- Interactive map of the Glen Street Theatre area
- Former names: Forest Community Centre

General information
- Location: Belrose, New South Wales
- Coordinates: 33°44′25″S 151°12′37″E﻿ / ﻿33.74023°S 151.21031°E
- Opened: 6 July 1985
- Renovated: 2013–15
- Client: Warringah Shire Council
- Owner: Northern Beaches Council

Design and construction
- Architecture firm: Sawdy and Black
- Main contractor: Amacon Pty. Ltd.

Renovating team
- Renovating firm: Mark Hurcum Design Practice

Other information
- Seating capacity: 400

Website
- http://www.glenstreet.com.au/

= Glen Street Theatre =

Glen Street Theatre is a 400-seat proscenium arch auditorium located in the Forest Community Centre, at the corner of Glen Street and Blackbutts Road in Belrose in the northern suburbs of Sydney, New South Wales, Australia. It was opened as Stage 2 of the Forest Community Centre on 6 July 1985 by Warringah Shire President Darren Jones, and is owned by the Northern Beaches Council.

==Performances==
The theatre regularly presents productions from many of Australia's performing arts companies including Sydney Theatre Company, Ensemble Theatre, Belvoir, Bell Shakespeare, Griffin Theatre Company, Queensland Theatre Company, Melbourne's Playbox Theatre, Perth Theatre Company, the State Theatre Company of South Australia and other independent production companies, including Circus Oz, Pork Chop Productions, Performing Lines and Hit Productions. Actors appearing on stage included: Jonathan Biggins, Max Cullen, Drew Forsythe, John Gaden, Belinda Giblin, Max Gillies, Maggie Kirkpatrick, Genevieve Lemon, Pia Miranda, Jeremy Sims, Barry Otto and Jacki Weaver.
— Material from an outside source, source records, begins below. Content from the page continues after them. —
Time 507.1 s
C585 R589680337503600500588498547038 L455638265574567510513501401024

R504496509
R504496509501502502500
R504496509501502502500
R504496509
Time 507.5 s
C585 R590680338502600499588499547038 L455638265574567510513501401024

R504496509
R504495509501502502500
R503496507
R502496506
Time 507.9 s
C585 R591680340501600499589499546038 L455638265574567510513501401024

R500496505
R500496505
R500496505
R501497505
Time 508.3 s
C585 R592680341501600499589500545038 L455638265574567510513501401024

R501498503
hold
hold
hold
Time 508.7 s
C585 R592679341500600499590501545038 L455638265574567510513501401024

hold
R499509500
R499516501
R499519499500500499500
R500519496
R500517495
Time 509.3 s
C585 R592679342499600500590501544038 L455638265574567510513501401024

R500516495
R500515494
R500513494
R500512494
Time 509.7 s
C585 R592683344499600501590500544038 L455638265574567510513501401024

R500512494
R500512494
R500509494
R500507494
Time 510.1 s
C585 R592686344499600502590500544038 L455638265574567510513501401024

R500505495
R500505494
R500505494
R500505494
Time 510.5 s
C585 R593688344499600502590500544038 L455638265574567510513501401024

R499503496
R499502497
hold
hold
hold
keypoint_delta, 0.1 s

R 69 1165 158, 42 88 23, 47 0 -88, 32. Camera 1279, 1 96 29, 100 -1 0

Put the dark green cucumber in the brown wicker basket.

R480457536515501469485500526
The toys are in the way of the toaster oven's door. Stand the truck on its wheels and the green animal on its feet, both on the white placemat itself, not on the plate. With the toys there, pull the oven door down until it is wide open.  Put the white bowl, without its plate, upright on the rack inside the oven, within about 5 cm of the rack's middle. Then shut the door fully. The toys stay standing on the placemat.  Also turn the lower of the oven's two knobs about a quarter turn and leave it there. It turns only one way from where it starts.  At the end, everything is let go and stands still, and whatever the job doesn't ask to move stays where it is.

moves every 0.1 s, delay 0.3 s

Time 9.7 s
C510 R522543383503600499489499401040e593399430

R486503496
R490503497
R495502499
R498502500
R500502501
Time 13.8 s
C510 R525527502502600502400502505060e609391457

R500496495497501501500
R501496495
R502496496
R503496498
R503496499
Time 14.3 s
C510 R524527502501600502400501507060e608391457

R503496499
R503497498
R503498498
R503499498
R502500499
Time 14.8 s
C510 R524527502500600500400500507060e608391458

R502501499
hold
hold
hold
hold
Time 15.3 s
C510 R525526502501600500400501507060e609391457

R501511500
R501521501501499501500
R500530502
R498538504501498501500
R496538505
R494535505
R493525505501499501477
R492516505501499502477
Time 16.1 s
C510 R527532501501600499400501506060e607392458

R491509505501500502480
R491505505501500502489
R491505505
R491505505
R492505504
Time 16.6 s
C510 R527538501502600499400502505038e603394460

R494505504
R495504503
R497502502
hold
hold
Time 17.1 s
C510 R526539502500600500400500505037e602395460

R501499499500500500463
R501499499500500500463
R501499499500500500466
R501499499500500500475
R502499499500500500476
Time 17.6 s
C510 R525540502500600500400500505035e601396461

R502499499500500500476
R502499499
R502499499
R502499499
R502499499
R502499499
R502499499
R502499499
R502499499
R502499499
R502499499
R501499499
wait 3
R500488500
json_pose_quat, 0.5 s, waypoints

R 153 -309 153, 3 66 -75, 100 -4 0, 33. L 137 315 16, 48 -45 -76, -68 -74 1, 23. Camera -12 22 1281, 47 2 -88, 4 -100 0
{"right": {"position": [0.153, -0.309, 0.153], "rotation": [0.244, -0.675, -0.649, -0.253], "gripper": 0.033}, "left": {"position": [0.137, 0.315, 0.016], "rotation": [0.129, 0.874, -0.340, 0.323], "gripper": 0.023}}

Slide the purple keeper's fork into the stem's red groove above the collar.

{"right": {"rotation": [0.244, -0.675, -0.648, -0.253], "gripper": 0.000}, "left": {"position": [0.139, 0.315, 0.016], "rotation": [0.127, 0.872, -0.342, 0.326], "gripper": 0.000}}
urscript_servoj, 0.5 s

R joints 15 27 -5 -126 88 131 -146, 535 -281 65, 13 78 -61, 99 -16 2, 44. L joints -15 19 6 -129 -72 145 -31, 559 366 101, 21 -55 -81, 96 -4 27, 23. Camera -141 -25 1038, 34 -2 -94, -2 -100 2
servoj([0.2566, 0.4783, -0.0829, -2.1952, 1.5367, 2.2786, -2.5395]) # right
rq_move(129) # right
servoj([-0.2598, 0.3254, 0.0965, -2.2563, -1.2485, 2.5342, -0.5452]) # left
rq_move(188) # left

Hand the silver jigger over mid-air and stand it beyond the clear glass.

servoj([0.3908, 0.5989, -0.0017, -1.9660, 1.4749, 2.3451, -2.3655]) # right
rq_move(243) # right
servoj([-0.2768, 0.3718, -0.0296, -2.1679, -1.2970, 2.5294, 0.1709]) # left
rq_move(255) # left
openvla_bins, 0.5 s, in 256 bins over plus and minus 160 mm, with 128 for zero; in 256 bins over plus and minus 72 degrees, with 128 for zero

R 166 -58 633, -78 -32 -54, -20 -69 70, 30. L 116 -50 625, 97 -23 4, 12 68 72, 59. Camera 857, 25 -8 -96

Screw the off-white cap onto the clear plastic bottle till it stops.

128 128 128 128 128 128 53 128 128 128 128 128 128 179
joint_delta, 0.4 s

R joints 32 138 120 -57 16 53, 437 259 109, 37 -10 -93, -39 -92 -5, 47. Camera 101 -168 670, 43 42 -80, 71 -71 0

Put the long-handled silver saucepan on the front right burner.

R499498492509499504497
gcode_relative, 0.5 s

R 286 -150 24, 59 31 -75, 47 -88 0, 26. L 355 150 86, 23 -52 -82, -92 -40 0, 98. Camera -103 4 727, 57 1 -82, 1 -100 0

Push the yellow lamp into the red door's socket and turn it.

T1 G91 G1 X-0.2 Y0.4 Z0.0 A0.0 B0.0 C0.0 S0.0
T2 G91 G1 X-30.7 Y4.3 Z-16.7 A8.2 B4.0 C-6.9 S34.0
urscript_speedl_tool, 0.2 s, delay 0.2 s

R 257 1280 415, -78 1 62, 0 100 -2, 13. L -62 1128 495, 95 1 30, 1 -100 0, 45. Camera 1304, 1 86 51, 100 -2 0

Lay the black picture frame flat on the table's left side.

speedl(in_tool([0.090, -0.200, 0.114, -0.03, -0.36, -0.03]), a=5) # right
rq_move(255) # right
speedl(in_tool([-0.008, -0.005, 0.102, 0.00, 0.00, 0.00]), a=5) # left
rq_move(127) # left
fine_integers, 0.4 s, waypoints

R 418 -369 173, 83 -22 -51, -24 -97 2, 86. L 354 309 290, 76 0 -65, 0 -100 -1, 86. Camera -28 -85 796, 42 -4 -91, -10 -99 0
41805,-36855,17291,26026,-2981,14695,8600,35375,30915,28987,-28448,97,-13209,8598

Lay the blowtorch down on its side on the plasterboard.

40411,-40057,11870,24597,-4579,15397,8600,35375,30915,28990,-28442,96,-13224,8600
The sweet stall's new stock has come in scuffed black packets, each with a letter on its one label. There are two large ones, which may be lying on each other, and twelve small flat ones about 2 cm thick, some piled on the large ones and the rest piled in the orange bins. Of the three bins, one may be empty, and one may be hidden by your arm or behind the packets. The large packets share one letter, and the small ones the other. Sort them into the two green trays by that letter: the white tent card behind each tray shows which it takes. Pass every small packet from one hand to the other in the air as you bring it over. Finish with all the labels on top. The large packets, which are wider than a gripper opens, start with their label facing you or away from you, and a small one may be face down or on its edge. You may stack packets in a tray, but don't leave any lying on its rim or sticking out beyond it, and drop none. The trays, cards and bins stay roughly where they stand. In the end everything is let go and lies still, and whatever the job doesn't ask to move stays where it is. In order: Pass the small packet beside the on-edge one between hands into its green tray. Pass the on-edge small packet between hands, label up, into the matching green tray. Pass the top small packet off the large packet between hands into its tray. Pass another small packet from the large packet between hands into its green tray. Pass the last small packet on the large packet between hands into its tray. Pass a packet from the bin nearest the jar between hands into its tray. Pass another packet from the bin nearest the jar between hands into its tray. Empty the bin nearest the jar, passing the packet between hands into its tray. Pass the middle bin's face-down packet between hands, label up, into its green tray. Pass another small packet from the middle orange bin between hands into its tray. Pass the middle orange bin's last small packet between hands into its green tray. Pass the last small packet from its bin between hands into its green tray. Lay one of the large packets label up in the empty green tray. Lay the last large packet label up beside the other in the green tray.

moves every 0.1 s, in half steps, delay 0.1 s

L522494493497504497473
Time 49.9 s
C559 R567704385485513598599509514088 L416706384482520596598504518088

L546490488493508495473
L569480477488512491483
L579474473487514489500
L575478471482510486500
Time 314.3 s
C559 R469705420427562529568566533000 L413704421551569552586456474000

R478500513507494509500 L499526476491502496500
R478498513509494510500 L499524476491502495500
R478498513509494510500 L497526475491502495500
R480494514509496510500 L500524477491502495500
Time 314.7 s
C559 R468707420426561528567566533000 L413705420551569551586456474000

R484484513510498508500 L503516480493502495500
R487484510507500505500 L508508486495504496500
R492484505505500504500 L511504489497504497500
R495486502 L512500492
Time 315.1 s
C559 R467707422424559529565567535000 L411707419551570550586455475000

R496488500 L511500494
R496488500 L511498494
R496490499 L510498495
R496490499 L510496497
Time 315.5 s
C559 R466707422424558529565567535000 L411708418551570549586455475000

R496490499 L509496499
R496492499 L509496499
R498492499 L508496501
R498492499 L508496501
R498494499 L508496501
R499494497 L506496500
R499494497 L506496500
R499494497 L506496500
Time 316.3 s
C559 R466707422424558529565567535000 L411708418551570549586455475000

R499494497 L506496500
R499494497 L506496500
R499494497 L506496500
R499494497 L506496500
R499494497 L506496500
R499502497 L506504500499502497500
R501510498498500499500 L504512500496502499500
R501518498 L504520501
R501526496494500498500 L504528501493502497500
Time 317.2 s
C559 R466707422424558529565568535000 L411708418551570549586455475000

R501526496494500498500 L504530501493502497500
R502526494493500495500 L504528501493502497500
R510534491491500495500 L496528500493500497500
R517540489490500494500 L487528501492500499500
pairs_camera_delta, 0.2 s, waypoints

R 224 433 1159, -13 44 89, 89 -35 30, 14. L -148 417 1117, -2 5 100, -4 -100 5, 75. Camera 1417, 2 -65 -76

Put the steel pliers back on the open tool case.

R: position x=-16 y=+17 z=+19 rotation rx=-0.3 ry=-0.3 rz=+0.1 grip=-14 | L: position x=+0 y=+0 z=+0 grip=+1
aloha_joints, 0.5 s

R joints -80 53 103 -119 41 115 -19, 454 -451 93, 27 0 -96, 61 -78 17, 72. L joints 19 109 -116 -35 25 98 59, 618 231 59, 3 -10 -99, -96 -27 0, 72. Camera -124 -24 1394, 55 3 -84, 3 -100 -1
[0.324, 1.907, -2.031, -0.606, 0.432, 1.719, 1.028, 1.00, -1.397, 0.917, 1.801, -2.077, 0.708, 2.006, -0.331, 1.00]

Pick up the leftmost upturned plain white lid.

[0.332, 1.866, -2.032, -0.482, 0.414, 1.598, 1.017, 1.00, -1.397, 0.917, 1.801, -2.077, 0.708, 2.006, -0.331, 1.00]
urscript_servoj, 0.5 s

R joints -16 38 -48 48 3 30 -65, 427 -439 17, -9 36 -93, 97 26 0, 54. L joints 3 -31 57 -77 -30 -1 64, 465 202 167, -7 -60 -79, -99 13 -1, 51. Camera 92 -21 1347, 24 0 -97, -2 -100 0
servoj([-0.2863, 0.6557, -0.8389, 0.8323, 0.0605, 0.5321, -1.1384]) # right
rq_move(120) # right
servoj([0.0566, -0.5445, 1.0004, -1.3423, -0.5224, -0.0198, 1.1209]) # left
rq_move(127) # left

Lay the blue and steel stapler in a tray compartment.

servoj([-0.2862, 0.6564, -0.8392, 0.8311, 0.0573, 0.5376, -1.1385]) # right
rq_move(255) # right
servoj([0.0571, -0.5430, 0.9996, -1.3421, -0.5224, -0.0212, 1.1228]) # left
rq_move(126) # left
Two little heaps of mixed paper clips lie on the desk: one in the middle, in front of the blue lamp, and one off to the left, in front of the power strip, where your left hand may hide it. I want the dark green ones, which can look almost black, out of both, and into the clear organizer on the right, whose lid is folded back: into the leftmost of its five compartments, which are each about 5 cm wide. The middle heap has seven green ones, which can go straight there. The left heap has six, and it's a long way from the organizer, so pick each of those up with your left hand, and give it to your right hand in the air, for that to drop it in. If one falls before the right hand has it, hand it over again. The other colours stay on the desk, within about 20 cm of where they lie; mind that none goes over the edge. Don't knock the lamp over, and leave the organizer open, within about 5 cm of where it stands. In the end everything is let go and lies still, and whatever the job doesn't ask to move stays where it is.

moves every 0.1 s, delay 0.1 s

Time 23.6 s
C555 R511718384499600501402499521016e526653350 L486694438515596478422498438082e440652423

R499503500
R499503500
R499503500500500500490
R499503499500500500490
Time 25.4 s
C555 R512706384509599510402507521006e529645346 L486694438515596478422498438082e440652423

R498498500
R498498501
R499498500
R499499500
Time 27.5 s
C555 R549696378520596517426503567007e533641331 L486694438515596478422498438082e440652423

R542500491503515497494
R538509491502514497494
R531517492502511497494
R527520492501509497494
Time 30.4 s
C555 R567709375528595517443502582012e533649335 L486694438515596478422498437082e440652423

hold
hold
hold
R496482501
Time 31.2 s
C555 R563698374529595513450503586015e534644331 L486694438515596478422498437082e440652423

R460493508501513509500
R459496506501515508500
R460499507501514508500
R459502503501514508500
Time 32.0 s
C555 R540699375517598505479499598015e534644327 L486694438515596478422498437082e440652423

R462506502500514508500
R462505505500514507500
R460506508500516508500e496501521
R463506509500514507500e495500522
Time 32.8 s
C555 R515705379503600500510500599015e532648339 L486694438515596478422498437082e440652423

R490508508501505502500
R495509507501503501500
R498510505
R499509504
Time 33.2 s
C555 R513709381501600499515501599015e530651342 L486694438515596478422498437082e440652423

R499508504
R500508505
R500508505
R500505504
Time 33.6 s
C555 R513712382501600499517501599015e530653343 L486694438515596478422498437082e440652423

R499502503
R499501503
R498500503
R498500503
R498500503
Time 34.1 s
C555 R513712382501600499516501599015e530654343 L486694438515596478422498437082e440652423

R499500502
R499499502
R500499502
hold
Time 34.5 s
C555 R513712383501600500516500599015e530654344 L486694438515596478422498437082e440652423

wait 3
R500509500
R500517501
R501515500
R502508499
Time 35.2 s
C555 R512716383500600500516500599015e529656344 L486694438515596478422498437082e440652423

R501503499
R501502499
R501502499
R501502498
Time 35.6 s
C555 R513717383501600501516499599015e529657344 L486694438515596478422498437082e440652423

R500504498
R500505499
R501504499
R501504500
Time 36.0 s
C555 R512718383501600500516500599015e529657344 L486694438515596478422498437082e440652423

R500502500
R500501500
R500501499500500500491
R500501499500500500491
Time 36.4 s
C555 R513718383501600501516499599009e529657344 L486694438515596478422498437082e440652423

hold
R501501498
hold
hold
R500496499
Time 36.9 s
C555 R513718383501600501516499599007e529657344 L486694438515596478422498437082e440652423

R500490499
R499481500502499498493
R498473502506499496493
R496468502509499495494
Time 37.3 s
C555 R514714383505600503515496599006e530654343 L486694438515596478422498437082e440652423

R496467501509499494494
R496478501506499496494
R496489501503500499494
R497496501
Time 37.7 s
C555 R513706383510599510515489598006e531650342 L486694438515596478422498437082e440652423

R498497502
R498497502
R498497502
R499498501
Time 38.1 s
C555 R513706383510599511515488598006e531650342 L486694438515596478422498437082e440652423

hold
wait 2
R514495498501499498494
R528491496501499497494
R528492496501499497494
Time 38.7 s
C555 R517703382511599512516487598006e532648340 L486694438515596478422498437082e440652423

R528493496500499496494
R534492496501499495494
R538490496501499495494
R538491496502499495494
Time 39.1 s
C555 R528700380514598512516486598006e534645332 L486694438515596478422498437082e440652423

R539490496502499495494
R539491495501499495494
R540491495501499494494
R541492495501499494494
The Glen Street Theatre also supports local productions and arts with Davidson High School staging its annual Season Of Performing Arts at the theatre. The North Sydney Dance Festival is also staged from the theatre.

==History==
The need for the Forest Community Centre, incorporating a theatre, grew out of the 1970s population growth in the Forest District, and was championed by The Forest Community Association and Warringah C Ward Councillor and later mayor, Julie Sutton. These efforts culminated in the 1976 approval by Warringah Shire Council of a two-stage concept for the centre designed by architects Sawdy and Black. Stage 1, opened and leased in 1979, consisted of the Forest Squash Centre and Stage 2, comprising the Glen Street Theatre, was officially opened by Shire President Darren Jones in 1985. Warringah Shire, which contributed $1,830,000 towards its construction, became the majority owner/shareholder. Originally a for-hire amateur production theatre, the first professional Glen Street Theatre subscription season was launched in 1994.

On 27 February 2013 Warringah Mayor Michael Regan commissioned, with council approval, a $7 million two-stage masterplan for the theatre and community centre precinct, noting: "Glen Street is the grande dame of Sydney’s suburban theatres but, after 27 years, she’s in need of an overhaul". Stage 1 entailed Glen Street Theatre Foyer upgrade and landscaping ($1.8 million), which were completed in early 2015. Stage 2, which entails moving Belrose Branch Library (opened 1979) to the Glen Street frontage, a new café and offices ($5.5 million), was completed in mid-2017. The new Glen Street Library was opened on 2 June 2017 by Northern Beaches Council Administrator Dick Persson and former Warringah Mayor Michael Regan.